Let’s try to find the trailer of our file (the End of Image Marker) which is equal to 0xFFD9, so using your hexadecimal editor try to find the value “FFD9″. To do this using WinHex, click on “Find Hex Values” on the window that appears taped in the hexadecimal value you want to find then click “OK”
And guess what two hits were found which is not “very” normal, click on the first hit to get to its offset
Things get more intriguing, well basically this means that something’s appended to the JPEG file.
The JPEG file should end on FFD9 but exactly after the supposed end of image an interesting 504B0304……. with lot of other binary data appear.
If you are habituated to reverse engineering you can easily see that this is in fact the header of a normal PKZip file, even if you are not, a quick Google search will reveal it. Let’s now study the binary data that appends after the end of the image marker.
A sight into PKZip file format
Each PKZip file (or simply ZIP file) mainly has this structure:
And it may contain many local files headers, many local files data and many data descriptors of course there are lots of other technical details that I won’t explain in this paper.
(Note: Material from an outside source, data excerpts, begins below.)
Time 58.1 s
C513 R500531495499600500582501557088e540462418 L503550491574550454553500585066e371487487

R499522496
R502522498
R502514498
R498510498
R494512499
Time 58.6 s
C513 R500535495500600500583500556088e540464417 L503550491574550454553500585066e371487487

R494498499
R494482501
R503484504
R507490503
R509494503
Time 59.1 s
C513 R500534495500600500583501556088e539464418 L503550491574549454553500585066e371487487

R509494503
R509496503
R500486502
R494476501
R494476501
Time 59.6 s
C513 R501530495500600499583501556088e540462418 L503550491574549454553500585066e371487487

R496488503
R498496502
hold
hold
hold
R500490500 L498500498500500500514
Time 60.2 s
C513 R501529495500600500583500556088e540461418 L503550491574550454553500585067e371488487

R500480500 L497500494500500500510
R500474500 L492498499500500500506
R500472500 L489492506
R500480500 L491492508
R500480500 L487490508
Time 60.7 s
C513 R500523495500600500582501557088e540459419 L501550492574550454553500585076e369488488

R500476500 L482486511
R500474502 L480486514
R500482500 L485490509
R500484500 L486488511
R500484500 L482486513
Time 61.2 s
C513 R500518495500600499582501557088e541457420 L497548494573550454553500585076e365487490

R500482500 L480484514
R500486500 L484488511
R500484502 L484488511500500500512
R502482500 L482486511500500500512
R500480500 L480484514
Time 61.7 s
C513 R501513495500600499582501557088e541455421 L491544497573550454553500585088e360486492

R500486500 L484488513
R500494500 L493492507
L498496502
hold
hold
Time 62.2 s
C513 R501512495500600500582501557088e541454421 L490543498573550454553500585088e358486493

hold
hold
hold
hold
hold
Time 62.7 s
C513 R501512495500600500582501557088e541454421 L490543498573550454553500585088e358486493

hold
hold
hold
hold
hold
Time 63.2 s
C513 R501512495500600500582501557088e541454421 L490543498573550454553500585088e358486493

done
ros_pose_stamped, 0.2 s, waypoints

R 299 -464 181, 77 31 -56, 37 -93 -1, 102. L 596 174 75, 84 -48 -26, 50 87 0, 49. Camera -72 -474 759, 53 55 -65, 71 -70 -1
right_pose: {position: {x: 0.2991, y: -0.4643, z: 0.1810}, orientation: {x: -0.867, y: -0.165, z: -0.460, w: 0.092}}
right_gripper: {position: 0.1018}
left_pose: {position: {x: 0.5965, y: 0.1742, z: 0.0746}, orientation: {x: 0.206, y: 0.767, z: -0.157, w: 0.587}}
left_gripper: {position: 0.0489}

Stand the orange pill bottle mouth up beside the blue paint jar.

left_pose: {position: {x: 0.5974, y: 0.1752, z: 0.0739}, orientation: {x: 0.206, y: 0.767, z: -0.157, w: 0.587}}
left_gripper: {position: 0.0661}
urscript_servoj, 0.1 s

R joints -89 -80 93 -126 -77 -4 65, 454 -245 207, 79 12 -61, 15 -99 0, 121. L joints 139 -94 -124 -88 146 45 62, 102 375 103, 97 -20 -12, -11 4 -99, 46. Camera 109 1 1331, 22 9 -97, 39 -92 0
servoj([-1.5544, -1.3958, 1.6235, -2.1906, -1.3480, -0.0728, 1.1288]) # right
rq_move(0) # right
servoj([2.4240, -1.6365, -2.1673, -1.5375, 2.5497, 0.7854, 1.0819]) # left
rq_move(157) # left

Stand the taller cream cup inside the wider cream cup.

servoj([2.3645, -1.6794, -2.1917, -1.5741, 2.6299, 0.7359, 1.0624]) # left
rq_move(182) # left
Each Local File header is structured in the following manner:
|Signature||The signature of the local file header is always 0x504b0304|
|Version||The PKZip version needed for archive extraction|
|Flags||Bit 00: encrypted fileBit 01: compression optionBit 02: compression option
Bit 03: data descriptor
Bit 04: enhanced deflation
Bit 05: compressed patched data
Bit 06: strong encryption
Bit 07-10: unused
Bit 11: language encoding
Bit 12: reserved
Bit 13: mask header values
Bit 14-15: reserved
|Compression method||00: no compression01: shrunk02: reduced with compression factor 1
03: reduced with compression factor 2
04: reduced with compression factor 3
05: reduced with compression factor 4
09: enhanced deflated
10: PKWare DCL imploded
12: compressed using BZIP2
18: compressed using IBM TERSE
19: IBM LZ77 z
98: PPMd version I, Rev 1
|File modification time||Bits 00-04: seconds divided by 2Bits 05-10: minuteBits 11-15: hour|
|File modification date||Bits 00-04: day
Bits 05-08: month
Bits 09-15: years from 1980
|Crc-32 checksum||CRC-32 algorithm with ‘magic number’ 0xdebb20e3 (little endian)|
|Compressed size||If archive is in ZIP64 format, this filed is 0xffffffff and the length is stored in the extra field|
|Uncompressed size||If archive is in ZIP64 format, this filed is 0xffffffff and the length is stored in the extra field|
|File name length||The length of the file name field below|
|Extra field length||The length of the extra field below|
|File name||The name of the file including an optional relative path. All slashes in the path should be forward slashes ‘/’.|
|Extra field||Used to store additional information. The field consists of a sequence of header and data pairs, where the header has a 2 byte identifier and a 2 byte data size field.|
In addition to this, every PKZip has a signature used to show the end of the Central Directory which is “0x504B0506″, in other words, every ZIP file is started by “0x504B0304″ and is ended by “0x506B0506″.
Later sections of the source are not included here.